Avoiding unnecessary comparison operators in C++20

success strategy business solution 2081167
25 de enero de 2023

One advantage of the new c++20 standard is the possibility to program more with less code. This follows the principle of Don’t Repeat Yourself (aka DRY), which aims to avoid unnecesary code which makes our software more difficult -and therefore expensive- to maintain.

A good example is when we need to compare two types and check if they are equals or not.

In many software proyects, we and up with different types representing the same concept but implemented differently in different libraries.
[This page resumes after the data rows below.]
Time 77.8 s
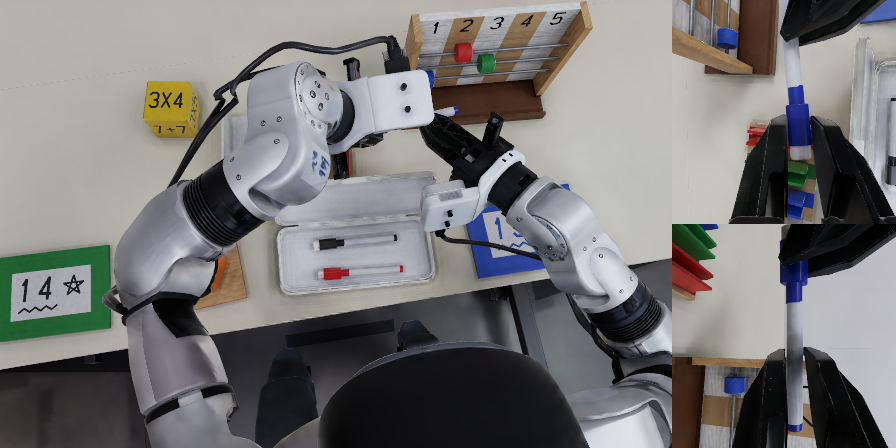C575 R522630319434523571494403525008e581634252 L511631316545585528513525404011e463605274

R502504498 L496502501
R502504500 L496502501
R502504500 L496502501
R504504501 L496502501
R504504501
Let’s consider the following example: A struct representing a singe point with two coordinates:

struct Point {
  int x;
  int y;
};

This is a common type in many libraries, so imagine we make use of a NewPoint struct in another place that represent the same concept:

struct NewPoint {
  int a;
  int b;
};

At some point we need to check if two points are in fact the same. The compailer will complain if we use the operator == with objects of different types, so we need to write our own comparison:

struct NewPoint {
  int a;
  int b;

  constexpr bool operator==(const Point& rpoint) const noexcept
  {
      return (a == rpoint.x) && (b == rpoint.y);
  }
};

This allows to compare a newPoint with a Point, but not the other way around. That is:

 Point p = {2,4};
 NewPoint nP = {2,4};
 auto same = nP == p ? "yes" : "no";
 std::cout << same  << "\n";

This code compiles and return yes, but we’re comparing a NewPoint with a Point, which means, if we write the comparison in this way:

 auto same = p == nP ? "yes" : "no";

It won’t compile in C++17. We need to impement the operator== in Point as well, which would be 95% identical to the previous one.

However, in C++20 the compiler understand the mathematical sense of the identity and is able to invoke the operator== of NewPoint, event though p is of type Point!

This means that we don’t have to implement a dedicated operator== in Point, as the compiler knows that if nP== p, then p == nP !

This avoids the need of a dedicated operator== in Point and follows the DRY principle.